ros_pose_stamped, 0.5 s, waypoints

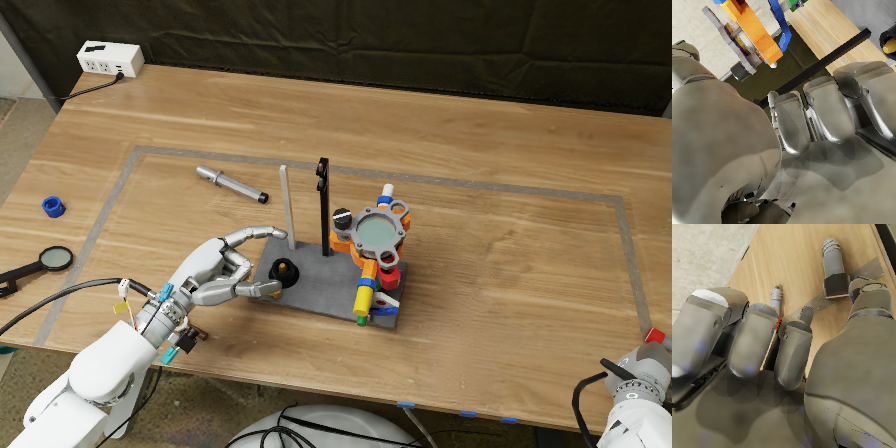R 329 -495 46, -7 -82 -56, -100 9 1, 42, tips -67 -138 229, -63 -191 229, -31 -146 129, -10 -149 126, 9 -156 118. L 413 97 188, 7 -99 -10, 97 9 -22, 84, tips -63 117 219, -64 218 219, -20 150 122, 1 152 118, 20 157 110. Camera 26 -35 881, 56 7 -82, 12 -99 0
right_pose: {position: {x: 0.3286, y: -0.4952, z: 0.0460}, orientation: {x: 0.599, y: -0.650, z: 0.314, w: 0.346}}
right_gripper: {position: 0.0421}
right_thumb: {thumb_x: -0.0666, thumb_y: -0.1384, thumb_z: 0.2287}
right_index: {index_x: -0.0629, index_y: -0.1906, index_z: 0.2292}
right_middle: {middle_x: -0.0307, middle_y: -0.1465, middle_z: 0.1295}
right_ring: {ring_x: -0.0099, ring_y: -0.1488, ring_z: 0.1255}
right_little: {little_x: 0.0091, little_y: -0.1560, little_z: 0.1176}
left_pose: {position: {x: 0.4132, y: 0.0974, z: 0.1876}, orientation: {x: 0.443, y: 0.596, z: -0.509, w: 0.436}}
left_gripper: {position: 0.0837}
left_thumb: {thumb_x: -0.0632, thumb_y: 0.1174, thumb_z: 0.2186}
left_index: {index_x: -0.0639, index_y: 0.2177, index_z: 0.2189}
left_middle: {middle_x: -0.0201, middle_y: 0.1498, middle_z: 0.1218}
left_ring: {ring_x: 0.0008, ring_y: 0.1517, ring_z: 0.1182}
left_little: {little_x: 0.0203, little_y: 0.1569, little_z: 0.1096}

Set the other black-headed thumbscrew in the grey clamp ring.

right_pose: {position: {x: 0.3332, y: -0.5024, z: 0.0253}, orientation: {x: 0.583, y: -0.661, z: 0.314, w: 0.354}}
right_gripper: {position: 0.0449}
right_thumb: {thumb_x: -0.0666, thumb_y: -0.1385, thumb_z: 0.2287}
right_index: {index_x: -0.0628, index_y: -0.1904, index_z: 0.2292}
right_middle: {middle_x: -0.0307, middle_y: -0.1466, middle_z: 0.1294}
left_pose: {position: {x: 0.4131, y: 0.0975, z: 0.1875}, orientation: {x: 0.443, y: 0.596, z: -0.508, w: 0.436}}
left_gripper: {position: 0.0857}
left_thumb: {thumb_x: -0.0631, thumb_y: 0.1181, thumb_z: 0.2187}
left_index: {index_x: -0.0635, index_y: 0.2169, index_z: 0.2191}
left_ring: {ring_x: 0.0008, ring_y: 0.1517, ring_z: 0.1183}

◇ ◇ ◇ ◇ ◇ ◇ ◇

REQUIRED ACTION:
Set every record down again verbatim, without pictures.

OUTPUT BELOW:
ros_pose_stamped, 0.5 s, waypoints

R 329 -495 46, -7 -82 -56, -100 9 1, 42, tips -67 -138 229, -63 -191 229, -31 -146 129, -10 -149 126, 9 -156 118. L 413 97 188, 7 -99 -10, 97 9 -22, 84, tips -63 117 219, -64 218 219, -20 150 122, 1 152 118, 20 157 110. Camera 26 -35 881, 56 7 -82, 12 -99 0
right_pose: {position: {x: 0.3286, y: -0.4952, z: 0.0460}, orientation: {x: 0.599, y: -0.650, z: 0.314, w: 0.346}}
right_gripper: {position: 0.0421}
right_thumb: {thumb_x: -0.0666, thumb_y: -0.1384, thumb_z: 0.2287}
right_index: {index_x: -0.0629, index_y: -0.1906, index_z: 0.2292}
right_middle: {middle_x: -0.0307, middle_y: -0.1465, middle_z: 0.1295}
right_ring: {ring_x: -0.0099, ring_y: -0.1488, ring_z: 0.1255}
right_little: {little_x: 0.0091, little_y: -0.1560, little_z: 0.1176}
left_pose: {position: {x: 0.4132, y: 0.0974, z: 0.1876}, orientation: {x: 0.443, y: 0.596, z: -0.509, w: 0.436}}
left_gripper: {position: 0.0837}
left_thumb: {thumb_x: -0.0632, thumb_y: 0.1174, thumb_z: 0.2186}
left_index: {index_x: -0.0639, index_y: 0.2177, index_z: 0.2189}
left_middle: {middle_x: -0.0201, middle_y: 0.1498, middle_z: 0.1218}
left_ring: {ring_x: 0.0008, ring_y: 0.1517, ring_z: 0.1182}
left_little: {little_x: 0.0203, little_y: 0.1569, little_z: 0.1096}

Set the other black-headed thumbscrew in the grey clamp ring.

right_pose: {position: {x: 0.3332, y: -0.5024, z: 0.0253}, orientation: {x: 0.583, y: -0.661, z: 0.314, w: 0.354}}
right_gripper: {position: 0.0449}
right_thumb: {thumb_x: -0.0666, thumb_y: -0.1385, thumb_z: 0.2287}
right_index: {index_x: -0.0628, index_y: -0.1904, index_z: 0.2292}
right_middle: {middle_x: -0.0307, middle_y: -0.1466, middle_z: 0.1294}
left_pose: {position: {x: 0.4131, y: 0.0975, z: 0.1875}, orientation: {x: 0.443, y: 0.596, z: -0.508, w: 0.436}}
left_gripper: {position: 0.0857}
left_thumb: {thumb_x: -0.0631, thumb_y: 0.1181, thumb_z: 0.2187}
left_index: {index_x: -0.0635, index_y: 0.2169, index_z: 0.2191}
left_ring: {ring_x: 0.0008, ring_y: 0.1517, ring_z: 0.1183}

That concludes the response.